Calc: Problem Solving

**09Ashaw** · December 14th 2008, 04:12 PM

THe graph of y = f (x) passes through the origin. the arc length of the curve from (0,0) to (x, f(x)) is given by s(x) = (integral from a to x) of the square roote of 1 + e ^ t dt... Identify the function f.

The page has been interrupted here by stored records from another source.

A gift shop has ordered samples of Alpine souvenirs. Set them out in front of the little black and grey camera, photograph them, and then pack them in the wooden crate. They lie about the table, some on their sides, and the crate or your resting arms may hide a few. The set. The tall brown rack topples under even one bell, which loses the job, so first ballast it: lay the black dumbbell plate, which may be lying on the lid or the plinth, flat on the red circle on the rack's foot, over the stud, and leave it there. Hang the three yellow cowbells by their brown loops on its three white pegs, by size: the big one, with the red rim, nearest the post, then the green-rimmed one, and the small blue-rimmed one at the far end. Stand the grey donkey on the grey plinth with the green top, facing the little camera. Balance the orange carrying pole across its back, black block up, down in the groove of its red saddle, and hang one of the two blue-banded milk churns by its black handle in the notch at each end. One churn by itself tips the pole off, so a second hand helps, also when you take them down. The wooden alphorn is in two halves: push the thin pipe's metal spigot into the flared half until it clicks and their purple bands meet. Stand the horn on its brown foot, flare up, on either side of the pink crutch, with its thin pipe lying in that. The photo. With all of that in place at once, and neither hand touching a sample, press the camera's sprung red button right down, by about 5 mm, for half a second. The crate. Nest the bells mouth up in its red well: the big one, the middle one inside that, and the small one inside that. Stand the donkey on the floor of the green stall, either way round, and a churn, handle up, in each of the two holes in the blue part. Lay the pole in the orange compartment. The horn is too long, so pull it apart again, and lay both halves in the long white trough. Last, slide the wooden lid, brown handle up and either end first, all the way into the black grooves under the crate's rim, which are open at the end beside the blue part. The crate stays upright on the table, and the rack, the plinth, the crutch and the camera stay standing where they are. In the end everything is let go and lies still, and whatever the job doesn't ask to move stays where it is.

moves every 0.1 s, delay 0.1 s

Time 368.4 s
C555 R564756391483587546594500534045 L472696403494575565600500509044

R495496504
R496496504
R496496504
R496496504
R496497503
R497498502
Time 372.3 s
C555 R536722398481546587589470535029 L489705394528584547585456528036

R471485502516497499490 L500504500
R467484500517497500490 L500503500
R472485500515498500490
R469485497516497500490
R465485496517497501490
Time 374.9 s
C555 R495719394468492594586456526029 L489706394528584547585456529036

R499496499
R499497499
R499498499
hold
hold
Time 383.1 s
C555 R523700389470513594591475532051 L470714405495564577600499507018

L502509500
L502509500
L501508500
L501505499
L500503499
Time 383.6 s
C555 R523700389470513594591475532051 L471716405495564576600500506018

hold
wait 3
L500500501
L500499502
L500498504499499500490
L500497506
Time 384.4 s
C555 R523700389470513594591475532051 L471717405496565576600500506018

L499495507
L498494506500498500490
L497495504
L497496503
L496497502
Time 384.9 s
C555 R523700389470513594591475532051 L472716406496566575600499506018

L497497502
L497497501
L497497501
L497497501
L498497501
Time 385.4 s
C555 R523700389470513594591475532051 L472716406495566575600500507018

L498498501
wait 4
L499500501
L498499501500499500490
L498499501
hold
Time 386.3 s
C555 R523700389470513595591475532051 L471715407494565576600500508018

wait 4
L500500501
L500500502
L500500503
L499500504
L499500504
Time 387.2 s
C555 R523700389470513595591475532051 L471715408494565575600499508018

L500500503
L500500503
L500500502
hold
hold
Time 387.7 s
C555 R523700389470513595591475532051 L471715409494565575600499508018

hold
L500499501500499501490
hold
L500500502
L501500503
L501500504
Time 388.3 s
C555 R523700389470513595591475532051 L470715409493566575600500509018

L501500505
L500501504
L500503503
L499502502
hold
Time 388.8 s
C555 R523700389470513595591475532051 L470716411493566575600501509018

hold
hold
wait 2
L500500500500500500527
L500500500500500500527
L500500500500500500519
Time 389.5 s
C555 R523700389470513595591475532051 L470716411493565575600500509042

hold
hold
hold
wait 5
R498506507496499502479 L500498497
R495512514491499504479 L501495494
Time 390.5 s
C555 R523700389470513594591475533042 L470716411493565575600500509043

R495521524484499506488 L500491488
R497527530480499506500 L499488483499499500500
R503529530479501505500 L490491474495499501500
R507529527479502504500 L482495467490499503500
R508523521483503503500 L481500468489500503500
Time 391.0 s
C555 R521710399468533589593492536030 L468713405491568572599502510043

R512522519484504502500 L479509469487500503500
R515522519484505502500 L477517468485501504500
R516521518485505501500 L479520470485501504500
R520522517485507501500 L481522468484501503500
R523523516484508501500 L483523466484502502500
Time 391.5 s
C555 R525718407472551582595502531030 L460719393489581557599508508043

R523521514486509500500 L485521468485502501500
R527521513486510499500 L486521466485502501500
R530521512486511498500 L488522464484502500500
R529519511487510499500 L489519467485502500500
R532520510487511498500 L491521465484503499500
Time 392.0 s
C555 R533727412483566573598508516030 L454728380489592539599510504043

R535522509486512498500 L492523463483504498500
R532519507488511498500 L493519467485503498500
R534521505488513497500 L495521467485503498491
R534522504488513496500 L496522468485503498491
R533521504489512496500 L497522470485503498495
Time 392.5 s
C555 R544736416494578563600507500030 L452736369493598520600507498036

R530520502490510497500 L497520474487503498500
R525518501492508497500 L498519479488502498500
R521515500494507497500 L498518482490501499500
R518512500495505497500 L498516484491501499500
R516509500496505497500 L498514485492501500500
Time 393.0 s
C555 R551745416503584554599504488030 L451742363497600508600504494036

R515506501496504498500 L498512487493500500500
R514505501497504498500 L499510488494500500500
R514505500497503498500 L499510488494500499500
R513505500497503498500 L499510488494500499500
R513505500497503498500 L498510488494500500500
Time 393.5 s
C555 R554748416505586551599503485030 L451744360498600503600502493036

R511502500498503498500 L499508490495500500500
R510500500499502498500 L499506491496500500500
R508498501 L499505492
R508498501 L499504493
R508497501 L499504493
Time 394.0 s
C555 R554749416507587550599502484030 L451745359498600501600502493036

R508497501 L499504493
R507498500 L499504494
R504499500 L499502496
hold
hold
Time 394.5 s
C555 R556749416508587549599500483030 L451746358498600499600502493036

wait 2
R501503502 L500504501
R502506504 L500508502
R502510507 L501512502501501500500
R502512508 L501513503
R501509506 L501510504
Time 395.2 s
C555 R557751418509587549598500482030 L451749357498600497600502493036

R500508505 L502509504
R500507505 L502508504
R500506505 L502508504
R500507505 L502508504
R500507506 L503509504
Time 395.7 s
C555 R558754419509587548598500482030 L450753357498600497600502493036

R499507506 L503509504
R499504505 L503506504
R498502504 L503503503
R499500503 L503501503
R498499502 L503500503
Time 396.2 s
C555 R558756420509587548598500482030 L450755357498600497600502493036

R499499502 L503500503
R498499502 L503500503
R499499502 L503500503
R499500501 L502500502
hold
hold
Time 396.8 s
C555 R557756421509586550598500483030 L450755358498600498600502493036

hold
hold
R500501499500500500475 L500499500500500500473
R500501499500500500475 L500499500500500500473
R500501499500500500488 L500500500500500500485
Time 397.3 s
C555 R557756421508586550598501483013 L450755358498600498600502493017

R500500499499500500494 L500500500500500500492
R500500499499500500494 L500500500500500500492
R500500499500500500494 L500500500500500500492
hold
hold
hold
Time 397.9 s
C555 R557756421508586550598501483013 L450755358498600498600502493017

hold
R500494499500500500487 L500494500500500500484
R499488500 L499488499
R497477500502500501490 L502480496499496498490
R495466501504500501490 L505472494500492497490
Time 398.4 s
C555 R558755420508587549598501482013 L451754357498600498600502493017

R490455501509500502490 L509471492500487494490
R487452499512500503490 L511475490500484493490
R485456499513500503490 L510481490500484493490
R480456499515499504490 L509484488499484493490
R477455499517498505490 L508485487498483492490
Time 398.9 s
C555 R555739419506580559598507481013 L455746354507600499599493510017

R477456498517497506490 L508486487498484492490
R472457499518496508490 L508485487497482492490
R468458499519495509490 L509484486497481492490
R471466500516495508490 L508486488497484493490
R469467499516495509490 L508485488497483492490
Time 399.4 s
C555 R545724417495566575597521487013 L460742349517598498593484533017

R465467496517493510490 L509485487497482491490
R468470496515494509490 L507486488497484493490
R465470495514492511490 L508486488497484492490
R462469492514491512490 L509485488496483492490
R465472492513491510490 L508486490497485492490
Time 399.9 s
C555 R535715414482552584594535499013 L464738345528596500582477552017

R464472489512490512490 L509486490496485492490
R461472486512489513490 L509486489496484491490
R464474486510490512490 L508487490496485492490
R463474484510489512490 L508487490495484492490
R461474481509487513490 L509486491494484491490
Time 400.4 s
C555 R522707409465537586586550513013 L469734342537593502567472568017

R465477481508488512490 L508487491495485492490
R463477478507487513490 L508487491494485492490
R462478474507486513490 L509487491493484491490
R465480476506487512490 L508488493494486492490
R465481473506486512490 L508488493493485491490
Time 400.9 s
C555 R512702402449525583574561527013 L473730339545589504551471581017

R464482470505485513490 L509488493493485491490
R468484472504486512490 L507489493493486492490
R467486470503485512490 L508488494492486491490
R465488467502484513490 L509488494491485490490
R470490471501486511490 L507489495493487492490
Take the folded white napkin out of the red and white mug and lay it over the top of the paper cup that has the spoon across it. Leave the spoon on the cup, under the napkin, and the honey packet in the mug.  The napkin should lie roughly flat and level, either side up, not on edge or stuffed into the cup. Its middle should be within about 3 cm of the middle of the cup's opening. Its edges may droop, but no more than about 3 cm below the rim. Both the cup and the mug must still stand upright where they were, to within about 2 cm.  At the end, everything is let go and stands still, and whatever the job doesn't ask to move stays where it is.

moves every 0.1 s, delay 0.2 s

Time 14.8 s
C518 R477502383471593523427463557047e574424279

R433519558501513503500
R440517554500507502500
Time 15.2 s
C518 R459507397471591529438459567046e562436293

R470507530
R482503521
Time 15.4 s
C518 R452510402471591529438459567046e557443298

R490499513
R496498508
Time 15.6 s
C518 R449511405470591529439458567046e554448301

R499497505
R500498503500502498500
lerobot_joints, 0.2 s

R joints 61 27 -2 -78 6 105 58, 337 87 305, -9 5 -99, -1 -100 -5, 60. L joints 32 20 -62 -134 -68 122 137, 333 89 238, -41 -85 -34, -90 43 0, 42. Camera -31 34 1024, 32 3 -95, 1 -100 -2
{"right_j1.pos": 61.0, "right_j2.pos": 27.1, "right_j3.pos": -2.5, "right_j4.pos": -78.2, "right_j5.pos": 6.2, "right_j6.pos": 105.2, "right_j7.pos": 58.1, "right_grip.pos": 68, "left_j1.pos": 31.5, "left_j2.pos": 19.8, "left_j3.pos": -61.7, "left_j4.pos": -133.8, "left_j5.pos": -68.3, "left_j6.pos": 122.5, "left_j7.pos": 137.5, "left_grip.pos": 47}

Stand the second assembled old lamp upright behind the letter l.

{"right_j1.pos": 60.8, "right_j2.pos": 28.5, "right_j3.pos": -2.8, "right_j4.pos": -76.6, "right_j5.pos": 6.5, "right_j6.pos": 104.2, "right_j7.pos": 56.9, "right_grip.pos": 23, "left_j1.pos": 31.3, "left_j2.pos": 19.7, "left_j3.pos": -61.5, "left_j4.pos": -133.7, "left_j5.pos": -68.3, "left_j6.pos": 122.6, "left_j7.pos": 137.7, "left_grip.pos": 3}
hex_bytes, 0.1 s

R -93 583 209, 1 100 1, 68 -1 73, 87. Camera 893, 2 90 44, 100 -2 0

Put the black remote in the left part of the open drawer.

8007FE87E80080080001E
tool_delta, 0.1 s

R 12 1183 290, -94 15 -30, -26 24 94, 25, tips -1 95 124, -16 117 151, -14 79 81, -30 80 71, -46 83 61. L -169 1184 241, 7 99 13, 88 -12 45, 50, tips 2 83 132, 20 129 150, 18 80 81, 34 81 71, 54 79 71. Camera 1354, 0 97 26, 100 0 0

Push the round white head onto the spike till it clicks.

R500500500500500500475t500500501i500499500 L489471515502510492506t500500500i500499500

**mr fantastic** · December 14th 2008, 07:26 PM

Originally Posted by 09Ashaw

THe graph of y = f (x) passes through the origin. the arc length of the curve from (0,0) to (x, f(x)) is given by s(x) = (integral from a to x) of the square roote of 1 + e ^ t dt... Identify the function f.

Formula for arclength: $L = \int_{a}^{b} \sqrt{1 + \left( \frac{dy}{dx}\right)^2} \, dx$ .

So it looks like you need to solve $\left( \frac{dy}{dx} \right)^2 = e^x$ subject to the boundary condition that y = 0 when x = 0 ....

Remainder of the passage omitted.